Currently encoded categories:
MakeSuggestion Say a joke, suggest a movie to watch, play a song
AskUncertanFactQuestion Ex. "Are you tired?" , how much tired can vary
AskPureFactQuestionAboutUser Ex. "How old are you?", an exact fact about the user
SharePureFactInfoAboutBot Ex. "I am 30 years old", an exact fact about the bot
ChangeVisualAppearance Changing clothes from time to time.

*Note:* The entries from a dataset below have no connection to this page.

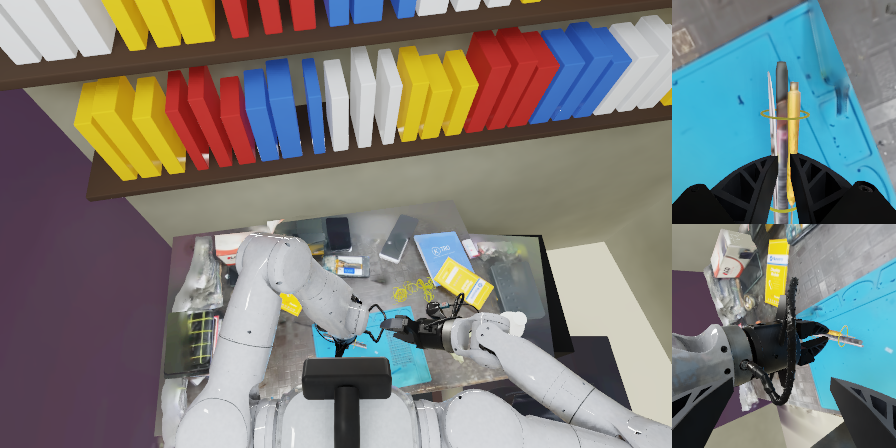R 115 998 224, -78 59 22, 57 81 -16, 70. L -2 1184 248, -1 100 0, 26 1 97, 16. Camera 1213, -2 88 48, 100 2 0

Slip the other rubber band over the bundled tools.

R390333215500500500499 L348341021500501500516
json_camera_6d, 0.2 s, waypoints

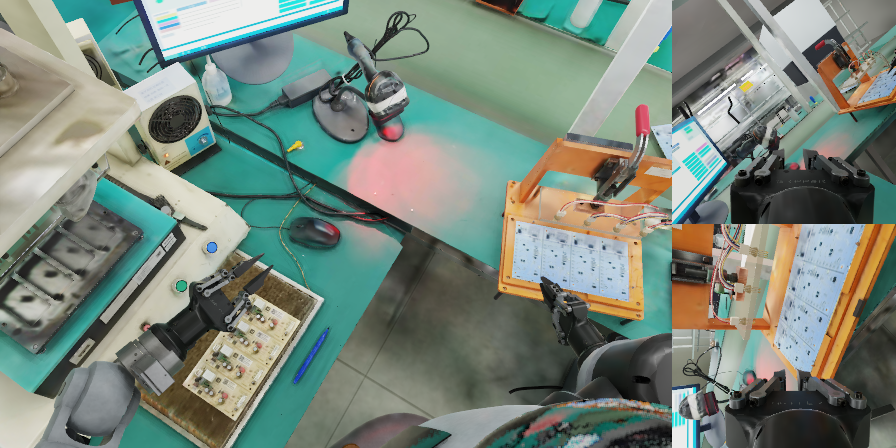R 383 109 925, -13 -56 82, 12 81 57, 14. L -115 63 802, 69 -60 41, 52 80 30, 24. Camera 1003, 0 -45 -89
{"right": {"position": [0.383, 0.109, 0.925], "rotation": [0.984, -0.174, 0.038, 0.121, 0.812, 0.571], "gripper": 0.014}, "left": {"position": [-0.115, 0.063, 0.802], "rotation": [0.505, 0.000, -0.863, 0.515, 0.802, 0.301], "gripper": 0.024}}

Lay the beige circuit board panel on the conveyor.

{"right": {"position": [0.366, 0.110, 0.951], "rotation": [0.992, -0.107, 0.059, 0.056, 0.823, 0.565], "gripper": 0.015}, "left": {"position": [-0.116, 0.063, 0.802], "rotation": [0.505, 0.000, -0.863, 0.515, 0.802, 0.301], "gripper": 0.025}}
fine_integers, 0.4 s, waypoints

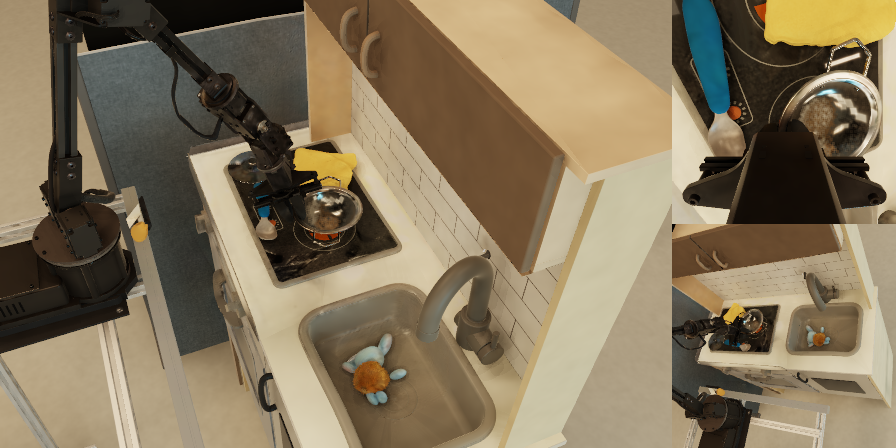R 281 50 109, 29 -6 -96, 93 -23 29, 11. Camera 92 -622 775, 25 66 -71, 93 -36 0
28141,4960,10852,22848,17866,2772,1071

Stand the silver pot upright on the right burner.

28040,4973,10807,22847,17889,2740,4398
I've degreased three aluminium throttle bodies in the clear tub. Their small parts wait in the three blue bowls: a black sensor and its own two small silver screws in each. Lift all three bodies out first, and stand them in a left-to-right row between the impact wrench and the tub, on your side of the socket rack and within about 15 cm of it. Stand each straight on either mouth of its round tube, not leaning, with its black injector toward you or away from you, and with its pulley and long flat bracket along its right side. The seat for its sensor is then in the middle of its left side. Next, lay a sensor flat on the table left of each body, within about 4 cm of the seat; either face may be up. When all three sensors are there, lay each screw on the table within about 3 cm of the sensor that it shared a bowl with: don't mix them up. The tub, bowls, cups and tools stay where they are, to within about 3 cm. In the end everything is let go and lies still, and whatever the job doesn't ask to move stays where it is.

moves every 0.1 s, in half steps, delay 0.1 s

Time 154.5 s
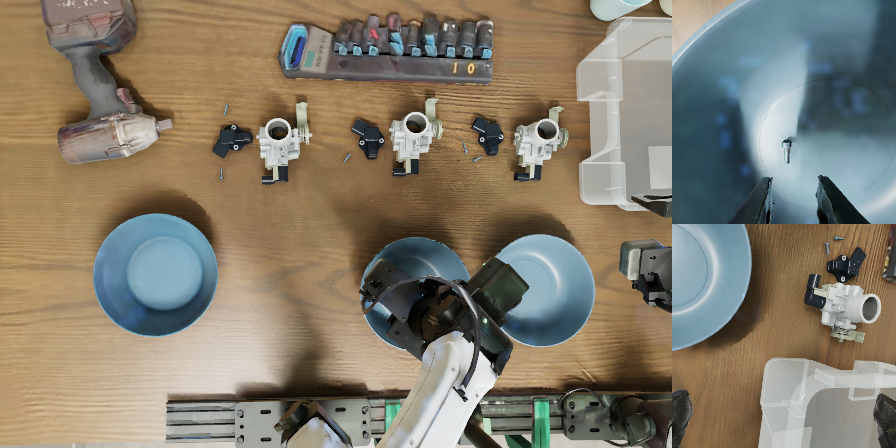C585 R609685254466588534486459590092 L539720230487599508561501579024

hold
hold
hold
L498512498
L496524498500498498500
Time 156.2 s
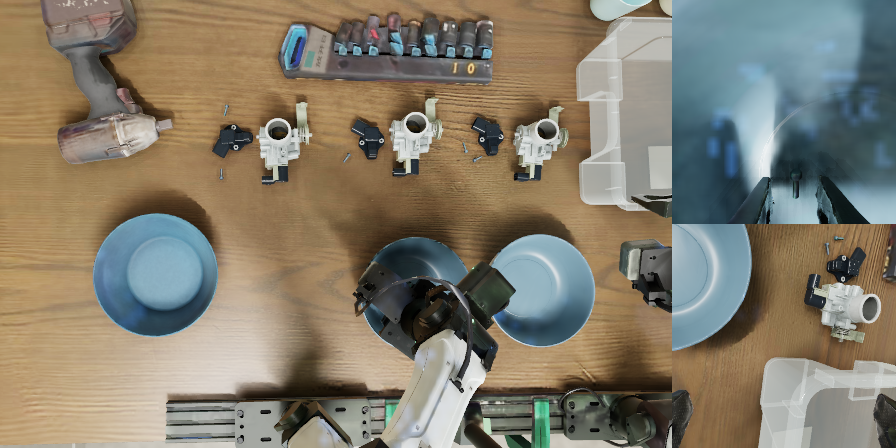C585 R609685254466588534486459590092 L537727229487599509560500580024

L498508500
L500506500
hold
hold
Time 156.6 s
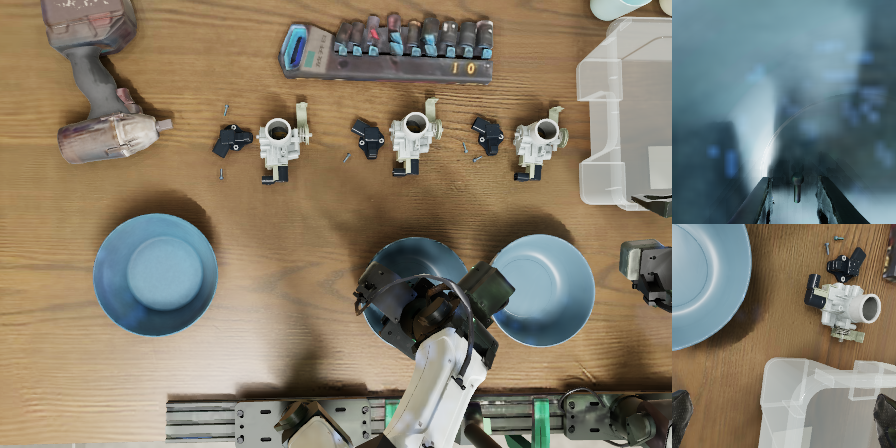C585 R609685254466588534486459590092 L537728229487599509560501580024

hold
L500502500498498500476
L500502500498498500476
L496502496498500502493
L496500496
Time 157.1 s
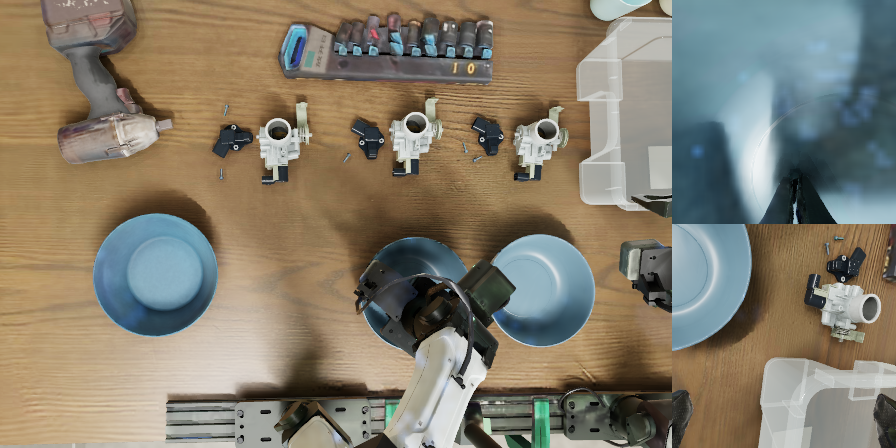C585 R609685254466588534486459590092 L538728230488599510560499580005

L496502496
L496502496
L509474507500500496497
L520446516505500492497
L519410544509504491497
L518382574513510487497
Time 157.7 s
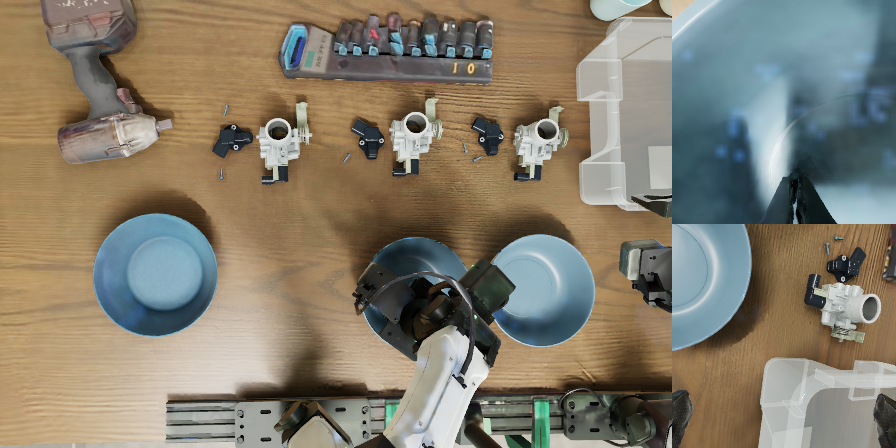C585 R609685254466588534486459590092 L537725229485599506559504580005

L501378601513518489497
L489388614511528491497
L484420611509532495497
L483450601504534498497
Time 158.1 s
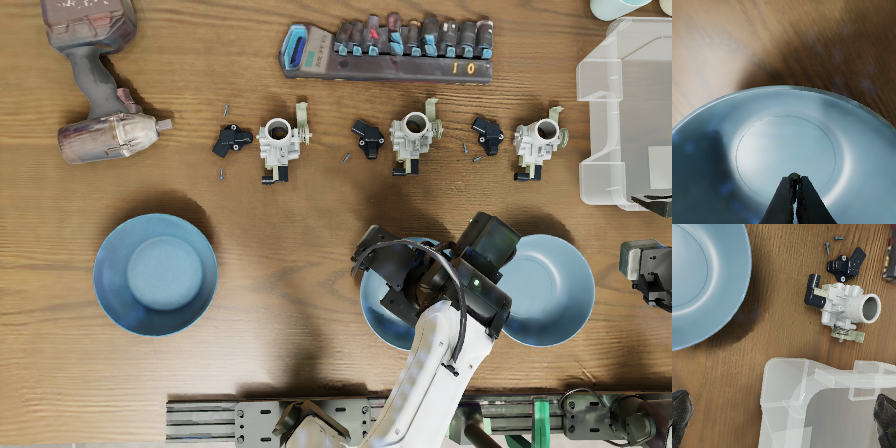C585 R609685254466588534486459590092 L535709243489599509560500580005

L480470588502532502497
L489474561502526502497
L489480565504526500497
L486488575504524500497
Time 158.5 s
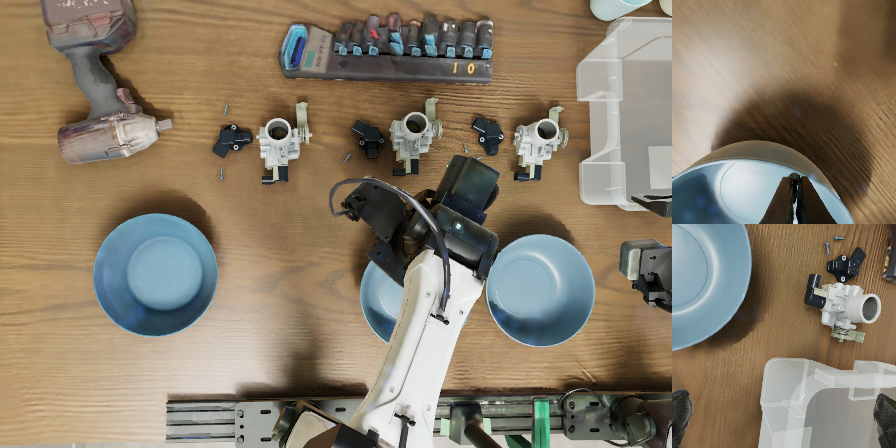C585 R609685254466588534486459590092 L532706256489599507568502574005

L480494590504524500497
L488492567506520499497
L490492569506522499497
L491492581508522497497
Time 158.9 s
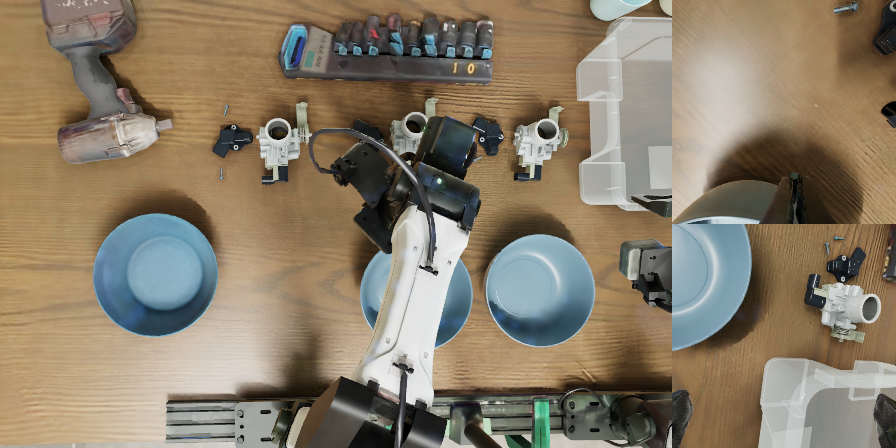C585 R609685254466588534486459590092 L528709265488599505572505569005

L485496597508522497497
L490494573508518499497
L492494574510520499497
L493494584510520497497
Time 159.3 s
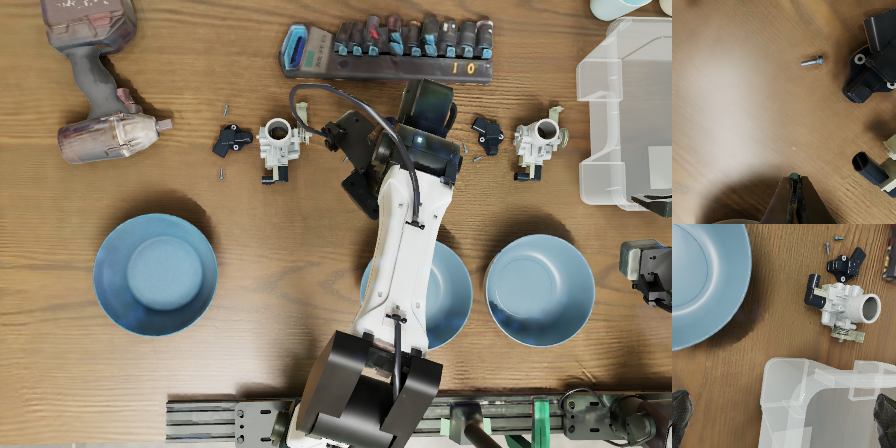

ExpressingMentalState Ex. "I am definitely in a good mood today!", how much happy can vary
Next you can modify the probabilities of each category:
MakeSuggestion 50.3% ##################################################
AskUncertanFactQuestion 1.06% #
AskPureFactQuestionAboutUser 45.5% #############################################
SharePureFactInfoAboutBot 0%
ChangeVisualAppearance 1.59% #
ExpressingMentalState 1.59% #
The above shows that in this model we favor 'MakeSuggestion' and 'AskPureFactQuestionAboutUser' with the later asking the user questions such as: age, name, location, etc. The suggestions category has subcategories:
TellJoke 44.7% ############################################
SuggestListenToSong 32.6% ################################
GoOut 4.1% ####
SuggestToWatchMovie 9.31% #########
SuggestGoToGym 9.31% #########
From each category we sample "interactions". Interactions are pre-sampled, although we could sample just one before using it. We encoded a distribution, so it should matter if we sampled 100, 1000 or 1, we should get the same proportions in the end. Pre-sampling also helps to verify that we really got the distribution we wanted and that can be verified even at run-time. Pre-sampling also helps with debugging. The final result is a list of interactions ready to executed in the conversation with the user. The CompanionLog.txt contains all this information. Also a statistics is added saying how many items were assigned to each cateogory:
|SuggestGoToGym: 8
|AskPureFactQuestionAboutUser: 0
|SuggestListenToSong: 37
|ExpressingMentalState: 3
|TellJoke_missing: 33
|**SuggestToWatchMovie_missing: 4**
|AskUncertanFactQuestion: 2
|ChangeVisualAppearance: 1
|GoOut: 2
|**SuggestGoToGym_missing: 2**
If we sample for too many items then there might not be enough. These are showed as "Category__missing". This is a problem, but not in the case where we know that will re-sample again soon with a change in the probabilities that will result in no missing items.